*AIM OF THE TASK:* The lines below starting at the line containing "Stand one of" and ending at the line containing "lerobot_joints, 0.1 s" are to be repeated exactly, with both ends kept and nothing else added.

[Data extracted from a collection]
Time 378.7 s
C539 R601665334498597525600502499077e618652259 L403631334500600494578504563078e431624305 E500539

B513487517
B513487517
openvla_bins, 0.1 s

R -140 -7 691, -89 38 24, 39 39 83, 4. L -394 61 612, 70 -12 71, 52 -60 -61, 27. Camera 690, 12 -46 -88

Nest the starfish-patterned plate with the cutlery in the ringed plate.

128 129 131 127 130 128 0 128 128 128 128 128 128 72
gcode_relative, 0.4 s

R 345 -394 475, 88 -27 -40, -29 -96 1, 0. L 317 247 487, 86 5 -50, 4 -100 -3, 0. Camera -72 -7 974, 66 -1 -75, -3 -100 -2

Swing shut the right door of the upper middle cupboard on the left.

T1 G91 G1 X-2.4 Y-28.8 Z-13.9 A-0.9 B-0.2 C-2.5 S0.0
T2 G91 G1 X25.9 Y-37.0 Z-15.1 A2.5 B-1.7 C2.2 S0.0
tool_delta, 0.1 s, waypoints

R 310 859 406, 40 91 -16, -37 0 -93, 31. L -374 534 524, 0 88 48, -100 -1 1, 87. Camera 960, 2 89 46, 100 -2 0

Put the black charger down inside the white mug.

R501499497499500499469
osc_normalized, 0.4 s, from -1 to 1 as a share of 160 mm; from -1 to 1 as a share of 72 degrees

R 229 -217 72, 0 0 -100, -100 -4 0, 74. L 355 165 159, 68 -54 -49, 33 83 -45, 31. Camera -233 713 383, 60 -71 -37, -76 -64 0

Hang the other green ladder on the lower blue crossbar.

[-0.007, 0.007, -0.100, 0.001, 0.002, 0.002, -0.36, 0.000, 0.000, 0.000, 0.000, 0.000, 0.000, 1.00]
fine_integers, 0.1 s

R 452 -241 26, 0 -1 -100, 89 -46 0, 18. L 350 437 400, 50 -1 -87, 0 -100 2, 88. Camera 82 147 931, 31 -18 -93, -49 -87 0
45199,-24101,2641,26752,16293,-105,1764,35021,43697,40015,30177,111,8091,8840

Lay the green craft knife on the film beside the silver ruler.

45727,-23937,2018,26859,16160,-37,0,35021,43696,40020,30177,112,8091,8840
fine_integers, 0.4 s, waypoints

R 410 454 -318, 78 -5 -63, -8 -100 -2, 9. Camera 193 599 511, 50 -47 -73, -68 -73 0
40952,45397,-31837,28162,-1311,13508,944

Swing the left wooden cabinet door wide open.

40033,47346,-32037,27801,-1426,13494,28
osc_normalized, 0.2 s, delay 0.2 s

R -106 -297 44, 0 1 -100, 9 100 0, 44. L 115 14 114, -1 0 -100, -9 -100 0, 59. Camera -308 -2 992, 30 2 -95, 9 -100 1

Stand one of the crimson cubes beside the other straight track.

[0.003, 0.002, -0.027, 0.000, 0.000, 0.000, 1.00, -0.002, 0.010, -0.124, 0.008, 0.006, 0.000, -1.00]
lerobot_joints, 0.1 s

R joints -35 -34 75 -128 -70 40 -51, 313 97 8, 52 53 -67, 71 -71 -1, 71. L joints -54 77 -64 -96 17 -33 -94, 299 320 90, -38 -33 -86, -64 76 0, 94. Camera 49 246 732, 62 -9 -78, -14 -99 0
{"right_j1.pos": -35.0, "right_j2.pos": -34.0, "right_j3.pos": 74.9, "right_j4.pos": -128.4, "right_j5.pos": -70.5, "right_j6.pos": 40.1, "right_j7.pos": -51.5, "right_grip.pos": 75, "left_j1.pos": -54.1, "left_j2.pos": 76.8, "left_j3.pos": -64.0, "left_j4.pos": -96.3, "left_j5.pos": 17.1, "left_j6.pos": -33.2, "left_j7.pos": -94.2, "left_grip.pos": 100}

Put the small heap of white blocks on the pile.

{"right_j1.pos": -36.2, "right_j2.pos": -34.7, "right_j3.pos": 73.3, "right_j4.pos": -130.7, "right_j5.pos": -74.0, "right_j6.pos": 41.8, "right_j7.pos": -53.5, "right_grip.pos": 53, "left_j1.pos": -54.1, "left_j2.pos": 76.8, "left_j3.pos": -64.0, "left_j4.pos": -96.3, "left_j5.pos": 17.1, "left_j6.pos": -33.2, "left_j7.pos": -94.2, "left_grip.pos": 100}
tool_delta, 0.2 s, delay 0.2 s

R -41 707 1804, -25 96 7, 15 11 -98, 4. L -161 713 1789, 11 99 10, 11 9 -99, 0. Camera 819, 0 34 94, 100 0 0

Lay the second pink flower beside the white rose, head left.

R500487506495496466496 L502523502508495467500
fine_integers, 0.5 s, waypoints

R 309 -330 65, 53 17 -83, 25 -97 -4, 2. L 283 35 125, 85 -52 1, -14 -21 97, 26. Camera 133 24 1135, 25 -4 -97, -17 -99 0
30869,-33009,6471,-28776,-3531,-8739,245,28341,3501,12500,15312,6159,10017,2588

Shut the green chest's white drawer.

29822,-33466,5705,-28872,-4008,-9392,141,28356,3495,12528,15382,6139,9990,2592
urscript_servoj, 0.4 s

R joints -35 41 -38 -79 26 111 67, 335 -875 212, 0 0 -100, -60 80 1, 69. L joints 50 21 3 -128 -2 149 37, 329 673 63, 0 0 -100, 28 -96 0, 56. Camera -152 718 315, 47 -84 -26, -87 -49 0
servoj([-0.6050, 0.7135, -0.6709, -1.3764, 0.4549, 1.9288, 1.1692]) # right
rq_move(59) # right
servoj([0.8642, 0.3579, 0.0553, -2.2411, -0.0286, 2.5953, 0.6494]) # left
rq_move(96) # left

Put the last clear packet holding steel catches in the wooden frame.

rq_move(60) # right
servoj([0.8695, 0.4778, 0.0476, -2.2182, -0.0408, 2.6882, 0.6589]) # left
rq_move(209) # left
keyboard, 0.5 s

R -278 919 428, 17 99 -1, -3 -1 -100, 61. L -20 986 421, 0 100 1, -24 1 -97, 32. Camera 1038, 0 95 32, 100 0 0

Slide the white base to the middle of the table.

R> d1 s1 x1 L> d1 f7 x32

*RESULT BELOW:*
Stand one of the crimson cubes beside the other straight track.

[0.003, 0.002, -0.027, 0.000, 0.000, 0.000, 1.00, -0.002, 0.010, -0.124, 0.008, 0.006, 0.000, -1.00]
lerobot_joints, 0.1 s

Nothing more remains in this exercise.